Who can get statutory redundancy pay

Statutory redundancy pay is paid out to employees who lose their jobs due to circumstances outside their control. This includes redundancy payments for workers who are made redundant because their employer goes bust. However, it doesn’t include redundancies caused by industrial action or redundancy agreements.

If you’re self-employed, you won’t receive statutory redundancy pay. Instead, you’ll receive either income protection insurance or personal accident cover. You can also apply for statutory redundancy pay if you work part-time or do some freelance work.

Employees can claim statutory redundancy pay regardless of how long they’ve been working for their current employer. They must have had continuous employment for six months prior to being made redundant.

You can make a claim for statutory redundancy pay up to 12 weeks after you’ve lost your job.

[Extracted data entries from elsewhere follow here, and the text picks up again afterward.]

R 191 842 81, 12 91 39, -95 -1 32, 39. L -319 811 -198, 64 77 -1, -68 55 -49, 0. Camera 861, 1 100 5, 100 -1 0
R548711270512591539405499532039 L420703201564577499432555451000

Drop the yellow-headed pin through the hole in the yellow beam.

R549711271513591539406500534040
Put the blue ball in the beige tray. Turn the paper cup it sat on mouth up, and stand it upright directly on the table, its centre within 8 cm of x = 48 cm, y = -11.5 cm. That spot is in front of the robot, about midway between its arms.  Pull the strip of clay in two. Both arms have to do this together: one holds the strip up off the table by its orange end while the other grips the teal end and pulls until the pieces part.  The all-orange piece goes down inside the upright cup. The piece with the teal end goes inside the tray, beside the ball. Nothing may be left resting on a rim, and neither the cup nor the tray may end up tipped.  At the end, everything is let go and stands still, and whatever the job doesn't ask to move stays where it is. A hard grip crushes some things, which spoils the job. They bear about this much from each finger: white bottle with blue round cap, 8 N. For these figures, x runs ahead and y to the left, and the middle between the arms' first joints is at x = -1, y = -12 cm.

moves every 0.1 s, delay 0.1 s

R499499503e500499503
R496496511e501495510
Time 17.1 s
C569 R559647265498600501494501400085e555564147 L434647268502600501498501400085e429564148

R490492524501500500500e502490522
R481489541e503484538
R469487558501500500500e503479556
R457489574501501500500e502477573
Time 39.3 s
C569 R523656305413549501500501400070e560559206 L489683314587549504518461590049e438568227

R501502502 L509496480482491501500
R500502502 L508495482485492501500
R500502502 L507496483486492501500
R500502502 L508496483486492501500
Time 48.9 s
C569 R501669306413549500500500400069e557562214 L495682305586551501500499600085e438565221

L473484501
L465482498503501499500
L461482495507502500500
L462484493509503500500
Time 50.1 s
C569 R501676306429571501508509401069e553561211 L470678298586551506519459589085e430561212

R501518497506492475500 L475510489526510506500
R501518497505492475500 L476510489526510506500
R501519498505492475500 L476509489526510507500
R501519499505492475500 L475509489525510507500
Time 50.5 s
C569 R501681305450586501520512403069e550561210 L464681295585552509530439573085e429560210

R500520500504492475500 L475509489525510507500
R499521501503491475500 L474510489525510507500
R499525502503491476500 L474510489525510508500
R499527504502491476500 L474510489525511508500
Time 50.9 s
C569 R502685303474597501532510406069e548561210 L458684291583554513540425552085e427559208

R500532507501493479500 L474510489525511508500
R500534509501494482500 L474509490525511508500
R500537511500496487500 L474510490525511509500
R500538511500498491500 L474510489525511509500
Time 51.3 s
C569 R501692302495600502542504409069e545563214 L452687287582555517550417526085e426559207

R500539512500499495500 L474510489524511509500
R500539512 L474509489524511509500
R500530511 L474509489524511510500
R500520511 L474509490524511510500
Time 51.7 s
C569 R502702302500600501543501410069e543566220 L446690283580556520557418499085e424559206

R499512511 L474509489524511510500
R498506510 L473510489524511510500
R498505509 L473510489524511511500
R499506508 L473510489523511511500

Your employer must notify the government within 14 days of making you redundant.

If you’re on a fixed-term contract

Fixed term contracts are used to make sure employees stick around long enough to complete projects. But what happens if the employee decides to leave? If you’ve signed up for a fixed term contract, you’ll receive statutory redundancy pay. This is money given to employees who resign or are fired without notice.

However, fixed term contracts aren’t necessarily permanent. They can be cancelled if the employer wants to rehire the employee later. So it makes sense to negotiate a flexible contract before you sign anything. You might find that you prefer working under a fixed term contract because you like being tied down to one project. However, you could end up regretting it once you realise how much easier it is to change jobs.

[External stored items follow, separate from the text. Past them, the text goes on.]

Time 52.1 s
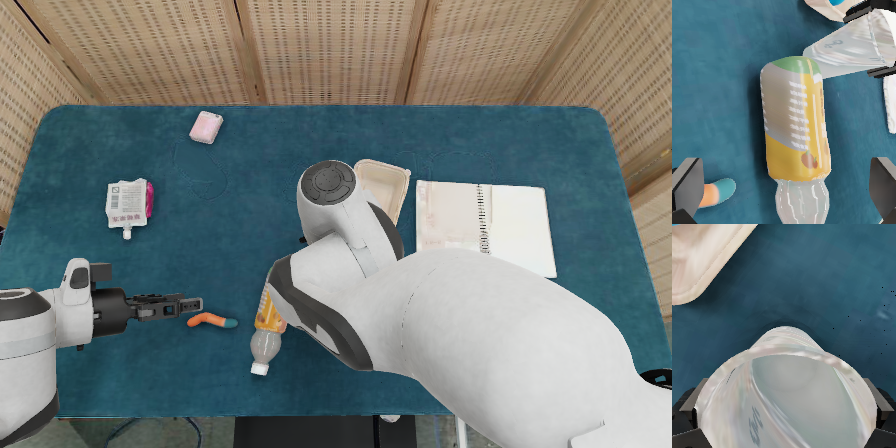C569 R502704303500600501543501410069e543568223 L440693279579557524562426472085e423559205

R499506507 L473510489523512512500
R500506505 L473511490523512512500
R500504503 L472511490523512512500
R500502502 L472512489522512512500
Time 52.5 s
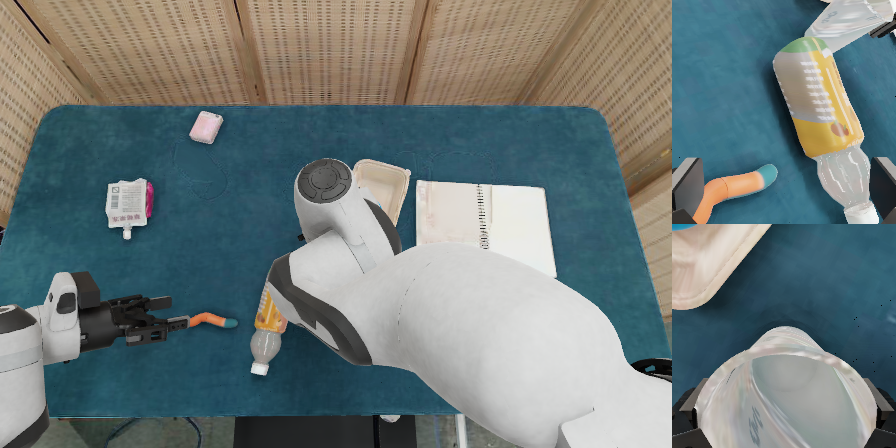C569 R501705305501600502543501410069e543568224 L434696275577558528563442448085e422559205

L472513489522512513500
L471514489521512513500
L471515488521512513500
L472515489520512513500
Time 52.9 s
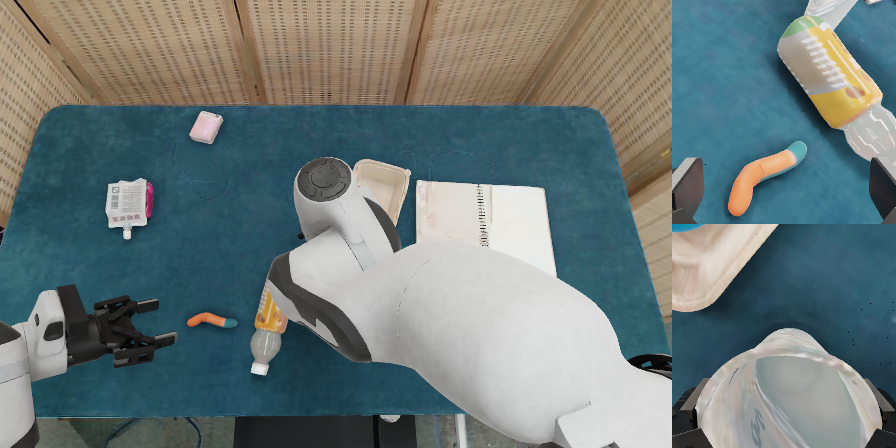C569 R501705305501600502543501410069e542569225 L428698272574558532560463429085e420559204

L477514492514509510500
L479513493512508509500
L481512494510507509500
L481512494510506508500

Who is ineligible for statutory redundancy pay?

Statutory redundancy pay is payable to workers whose employers go bust. But it applies to fewer people than you might think. Here are some things you need to know about statutory redundancy pay.

1. How much does it cost?

The amount depends on how long you’ve been employed and what type of employment relationship you had. If you worked for a fixed term contract, you’ll receive less than someone working under a permanent contract. And if you work for a limited company, you’ll get less than someone working for a large company.

2. Who gets it?

You could be entitled to statutory redundancy pay if you lost your job because your employer went into liquidation, closed down, merged with another organisation or ceased trading. You don’t need to prove that you weren’t responsible for the failure of the firm – just that you didn’t cause it yourself.

3. What happens next?

If you’re owed money, you must claim it within six months of losing your job. However, you have up to three years to make a claim if you’re owed money under a different scheme. For example, if you lose your job due to redundancy, you can apply for payment under the Enterprise Management Incentive Scheme (EMIS). This covers payments made to employees who lose their jobs because of changes to the way the company operates.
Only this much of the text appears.